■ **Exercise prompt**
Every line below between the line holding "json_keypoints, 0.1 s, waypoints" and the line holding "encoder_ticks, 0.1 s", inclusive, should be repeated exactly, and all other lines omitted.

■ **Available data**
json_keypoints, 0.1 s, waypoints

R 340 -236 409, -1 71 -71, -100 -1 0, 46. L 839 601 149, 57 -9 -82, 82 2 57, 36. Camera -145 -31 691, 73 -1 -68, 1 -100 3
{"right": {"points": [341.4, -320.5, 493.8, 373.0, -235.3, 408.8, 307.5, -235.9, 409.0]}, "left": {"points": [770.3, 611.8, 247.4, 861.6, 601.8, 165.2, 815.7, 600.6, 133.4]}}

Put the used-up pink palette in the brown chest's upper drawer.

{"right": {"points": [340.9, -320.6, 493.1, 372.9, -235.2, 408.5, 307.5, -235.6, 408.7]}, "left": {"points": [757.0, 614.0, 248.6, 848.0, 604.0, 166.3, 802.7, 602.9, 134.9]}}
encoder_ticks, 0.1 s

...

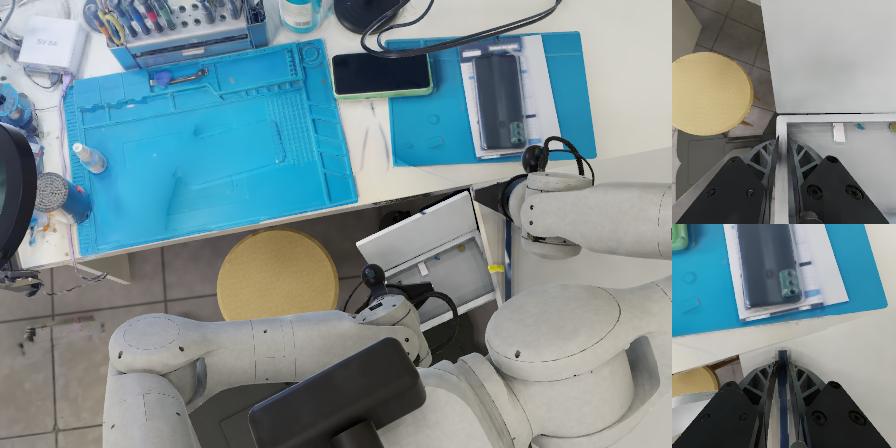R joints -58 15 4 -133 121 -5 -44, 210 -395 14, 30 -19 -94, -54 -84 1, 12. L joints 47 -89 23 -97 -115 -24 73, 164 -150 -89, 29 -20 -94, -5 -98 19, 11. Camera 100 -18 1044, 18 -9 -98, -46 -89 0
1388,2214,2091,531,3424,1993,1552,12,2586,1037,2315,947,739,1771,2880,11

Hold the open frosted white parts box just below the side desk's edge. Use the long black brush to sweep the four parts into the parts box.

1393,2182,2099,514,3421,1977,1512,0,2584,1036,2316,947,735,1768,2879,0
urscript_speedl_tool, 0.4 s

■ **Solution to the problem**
json_keypoints, 0.1 s, waypoints

R 340 -236 409, -1 71 -71, -100 -1 0, 46. L 839 601 149, 57 -9 -82, 82 2 57, 36. Camera -145 -31 691, 73 -1 -68, 1 -100 3
{"right": {"points": [341.4, -320.5, 493.8, 373.0, -235.3, 408.8, 307.5, -235.9, 409.0]}, "left": {"points": [770.3, 611.8, 247.4, 861.6, 601.8, 165.2, 815.7, 600.6, 133.4]}}

Put the used-up pink palette in the brown chest's upper drawer.

{"right": {"points": [340.9, -320.6, 493.1, 372.9, -235.2, 408.5, 307.5, -235.6, 408.7]}, "left": {"points": [757.0, 614.0, 248.6, 848.0, 604.0, 166.3, 802.7, 602.9, 134.9]}}
encoder_ticks, 0.1 s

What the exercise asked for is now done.